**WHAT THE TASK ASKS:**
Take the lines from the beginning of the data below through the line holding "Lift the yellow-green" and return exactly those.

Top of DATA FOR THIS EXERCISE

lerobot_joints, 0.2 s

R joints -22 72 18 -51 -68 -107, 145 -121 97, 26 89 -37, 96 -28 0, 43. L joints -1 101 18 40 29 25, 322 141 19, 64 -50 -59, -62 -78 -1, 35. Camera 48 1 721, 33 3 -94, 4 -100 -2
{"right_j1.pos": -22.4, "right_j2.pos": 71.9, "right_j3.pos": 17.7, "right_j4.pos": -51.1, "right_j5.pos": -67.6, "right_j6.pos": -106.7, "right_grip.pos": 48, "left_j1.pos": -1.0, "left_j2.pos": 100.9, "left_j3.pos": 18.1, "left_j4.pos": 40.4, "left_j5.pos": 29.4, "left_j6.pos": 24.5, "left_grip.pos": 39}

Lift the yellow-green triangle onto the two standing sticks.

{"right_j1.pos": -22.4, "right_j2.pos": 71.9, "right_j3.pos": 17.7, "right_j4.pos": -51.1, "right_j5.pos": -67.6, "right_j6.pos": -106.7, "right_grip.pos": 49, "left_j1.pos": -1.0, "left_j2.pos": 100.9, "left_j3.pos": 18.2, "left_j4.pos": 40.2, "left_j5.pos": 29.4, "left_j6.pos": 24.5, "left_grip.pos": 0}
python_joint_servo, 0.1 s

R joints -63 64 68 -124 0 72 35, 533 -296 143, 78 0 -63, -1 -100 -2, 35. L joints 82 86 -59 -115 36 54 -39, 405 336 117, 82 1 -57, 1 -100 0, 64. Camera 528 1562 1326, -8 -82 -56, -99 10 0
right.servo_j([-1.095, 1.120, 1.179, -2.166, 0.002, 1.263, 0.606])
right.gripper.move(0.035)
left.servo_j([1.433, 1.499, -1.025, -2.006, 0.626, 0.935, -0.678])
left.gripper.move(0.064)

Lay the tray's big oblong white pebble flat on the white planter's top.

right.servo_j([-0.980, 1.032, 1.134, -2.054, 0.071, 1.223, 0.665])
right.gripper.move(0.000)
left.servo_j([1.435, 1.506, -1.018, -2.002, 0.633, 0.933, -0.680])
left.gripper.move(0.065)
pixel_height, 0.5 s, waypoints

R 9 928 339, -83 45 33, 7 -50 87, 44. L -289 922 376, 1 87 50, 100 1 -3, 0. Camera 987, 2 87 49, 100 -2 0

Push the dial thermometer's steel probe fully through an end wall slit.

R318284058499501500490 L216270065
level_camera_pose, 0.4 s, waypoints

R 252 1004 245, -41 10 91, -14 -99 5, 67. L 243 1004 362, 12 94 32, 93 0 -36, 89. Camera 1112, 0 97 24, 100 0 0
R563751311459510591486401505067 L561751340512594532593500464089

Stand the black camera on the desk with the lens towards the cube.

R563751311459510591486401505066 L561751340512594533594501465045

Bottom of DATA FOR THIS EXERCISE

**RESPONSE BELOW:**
lerobot_joints, 0.2 s

R joints -22 72 18 -51 -68 -107, 145 -121 97, 26 89 -37, 96 -28 0, 43. L joints -1 101 18 40 29 25, 322 141 19, 64 -50 -59, -62 -78 -1, 35. Camera 48 1 721, 33 3 -94, 4 -100 -2
{"right_j1.pos": -22.4, "right_j2.pos": 71.9, "right_j3.pos": 17.7, "right_j4.pos": -51.1, "right_j5.pos": -67.6, "right_j6.pos": -106.7, "right_grip.pos": 48, "left_j1.pos": -1.0, "left_j2.pos": 100.9, "left_j3.pos": 18.1, "left_j4.pos": 40.4, "left_j5.pos": 29.4, "left_j6.pos": 24.5, "left_grip.pos": 39}

Lift the yellow-green triangle onto the two standing sticks.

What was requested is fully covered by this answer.